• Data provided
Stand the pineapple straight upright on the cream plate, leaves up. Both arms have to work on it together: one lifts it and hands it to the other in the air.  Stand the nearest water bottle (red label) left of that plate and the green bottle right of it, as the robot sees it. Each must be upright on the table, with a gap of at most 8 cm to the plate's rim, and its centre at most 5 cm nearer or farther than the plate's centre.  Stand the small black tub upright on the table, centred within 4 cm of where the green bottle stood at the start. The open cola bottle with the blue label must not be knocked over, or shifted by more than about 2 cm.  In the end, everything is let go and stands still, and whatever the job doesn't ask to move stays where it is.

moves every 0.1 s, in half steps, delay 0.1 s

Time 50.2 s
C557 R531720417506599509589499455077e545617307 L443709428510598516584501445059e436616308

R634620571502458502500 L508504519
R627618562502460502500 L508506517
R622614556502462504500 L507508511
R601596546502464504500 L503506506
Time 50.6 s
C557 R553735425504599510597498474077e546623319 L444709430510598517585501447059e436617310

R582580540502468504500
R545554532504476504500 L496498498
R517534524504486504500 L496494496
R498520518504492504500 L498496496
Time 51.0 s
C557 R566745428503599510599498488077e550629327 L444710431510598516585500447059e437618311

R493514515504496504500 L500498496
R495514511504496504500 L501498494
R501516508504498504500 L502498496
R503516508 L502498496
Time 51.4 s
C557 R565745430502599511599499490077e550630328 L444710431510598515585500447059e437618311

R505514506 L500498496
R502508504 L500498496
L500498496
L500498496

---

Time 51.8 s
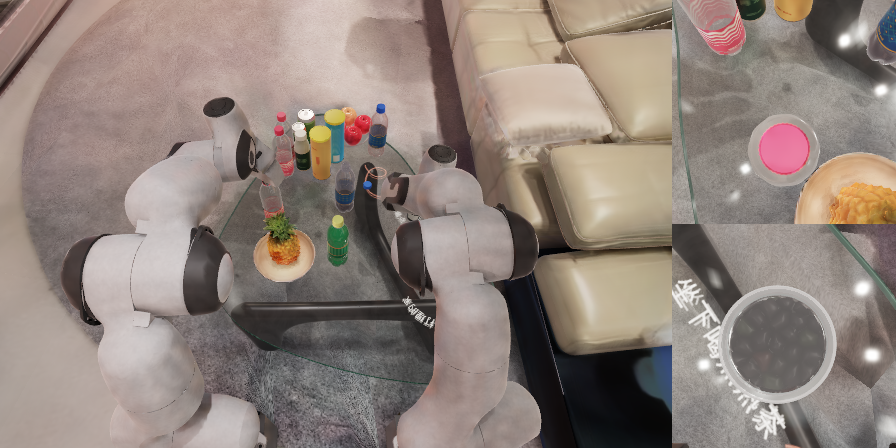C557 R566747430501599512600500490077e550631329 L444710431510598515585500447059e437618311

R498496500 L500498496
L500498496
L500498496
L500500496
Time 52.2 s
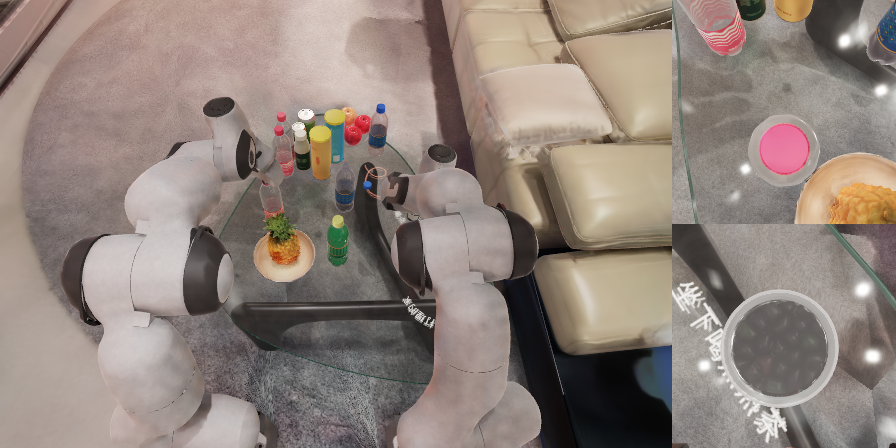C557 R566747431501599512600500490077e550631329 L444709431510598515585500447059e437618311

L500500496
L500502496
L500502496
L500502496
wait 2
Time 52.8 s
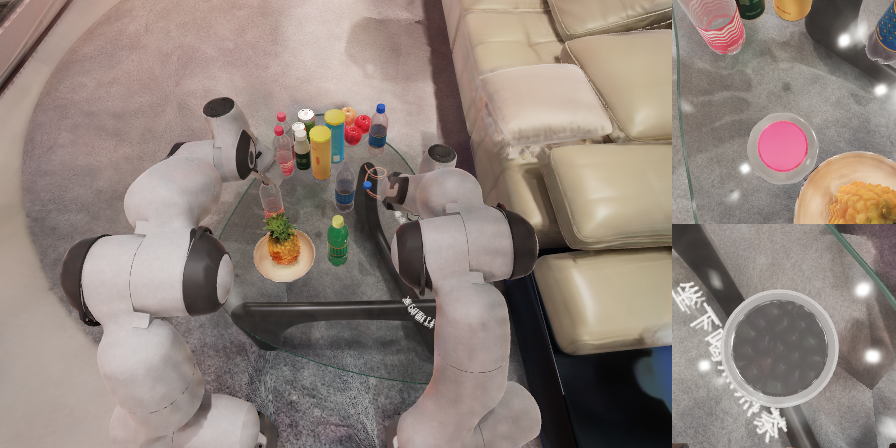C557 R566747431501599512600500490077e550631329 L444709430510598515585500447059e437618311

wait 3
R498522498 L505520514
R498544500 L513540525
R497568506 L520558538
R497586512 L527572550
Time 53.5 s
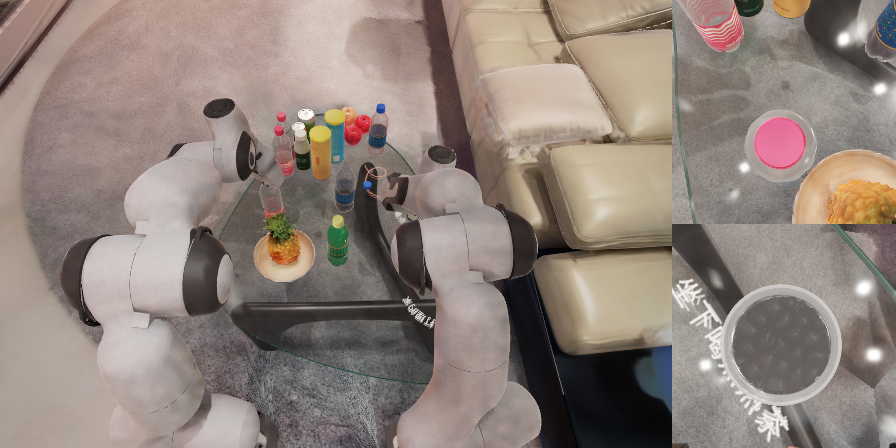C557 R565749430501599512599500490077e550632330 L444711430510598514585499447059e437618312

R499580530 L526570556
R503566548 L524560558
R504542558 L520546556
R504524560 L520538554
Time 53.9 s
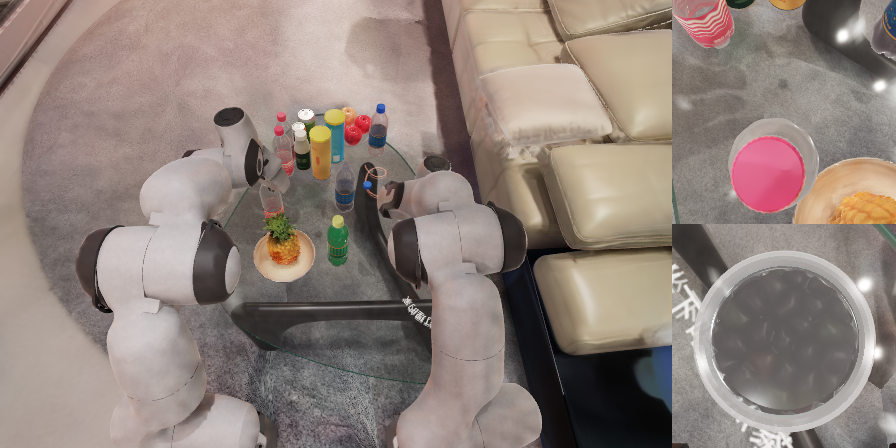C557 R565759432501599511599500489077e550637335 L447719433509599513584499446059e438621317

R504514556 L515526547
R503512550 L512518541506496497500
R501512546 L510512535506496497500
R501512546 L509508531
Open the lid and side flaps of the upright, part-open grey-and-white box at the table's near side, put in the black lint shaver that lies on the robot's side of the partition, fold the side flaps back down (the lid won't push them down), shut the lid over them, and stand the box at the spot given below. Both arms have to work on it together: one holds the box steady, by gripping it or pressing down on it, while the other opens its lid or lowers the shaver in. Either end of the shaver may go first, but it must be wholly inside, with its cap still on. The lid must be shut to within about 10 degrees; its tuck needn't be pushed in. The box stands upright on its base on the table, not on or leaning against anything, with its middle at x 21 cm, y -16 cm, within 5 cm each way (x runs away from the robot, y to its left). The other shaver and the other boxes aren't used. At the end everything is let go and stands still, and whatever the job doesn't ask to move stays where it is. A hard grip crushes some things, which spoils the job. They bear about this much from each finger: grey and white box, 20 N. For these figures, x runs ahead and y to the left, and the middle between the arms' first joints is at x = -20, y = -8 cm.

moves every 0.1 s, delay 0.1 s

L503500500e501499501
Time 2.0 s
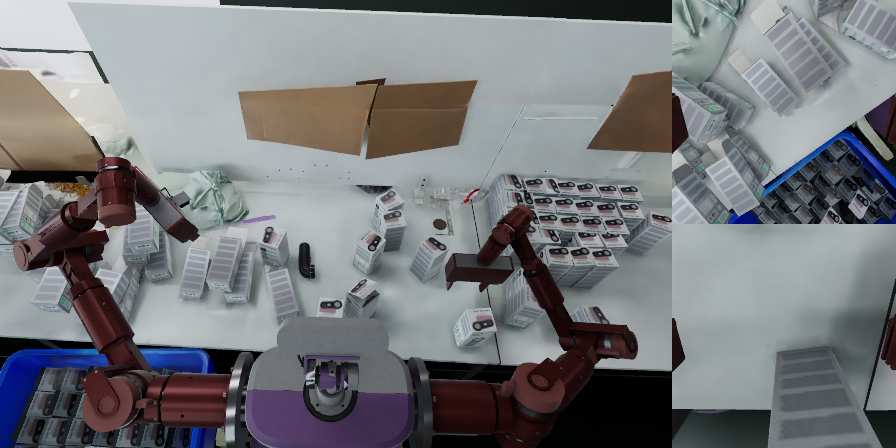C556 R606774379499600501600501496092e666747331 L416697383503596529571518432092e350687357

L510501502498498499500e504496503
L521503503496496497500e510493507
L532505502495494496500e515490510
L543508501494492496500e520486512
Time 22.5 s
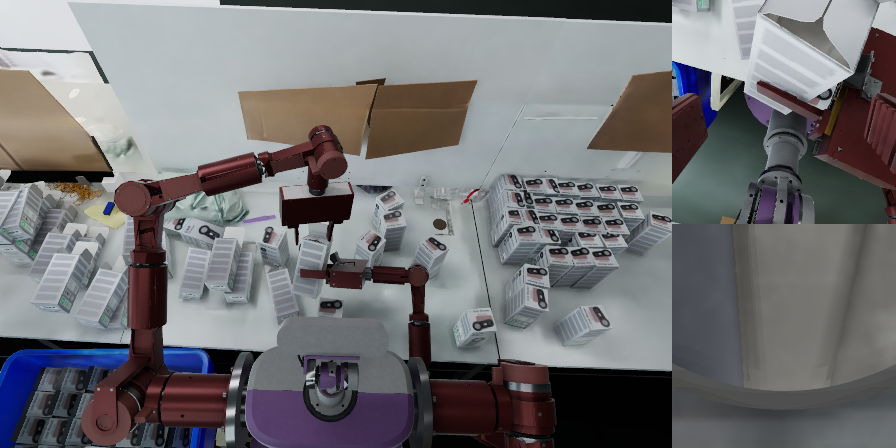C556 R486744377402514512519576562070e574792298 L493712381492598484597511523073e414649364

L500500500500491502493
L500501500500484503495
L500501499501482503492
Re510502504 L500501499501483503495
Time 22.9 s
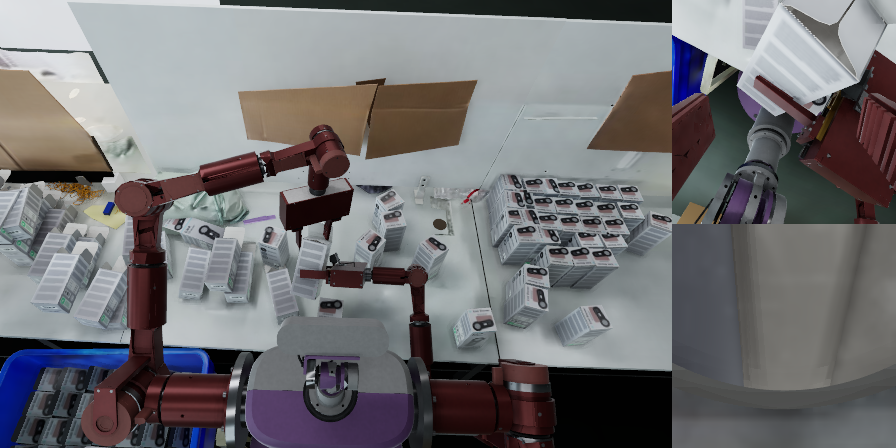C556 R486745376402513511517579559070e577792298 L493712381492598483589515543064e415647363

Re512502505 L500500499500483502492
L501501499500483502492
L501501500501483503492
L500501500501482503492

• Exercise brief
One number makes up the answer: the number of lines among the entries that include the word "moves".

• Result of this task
2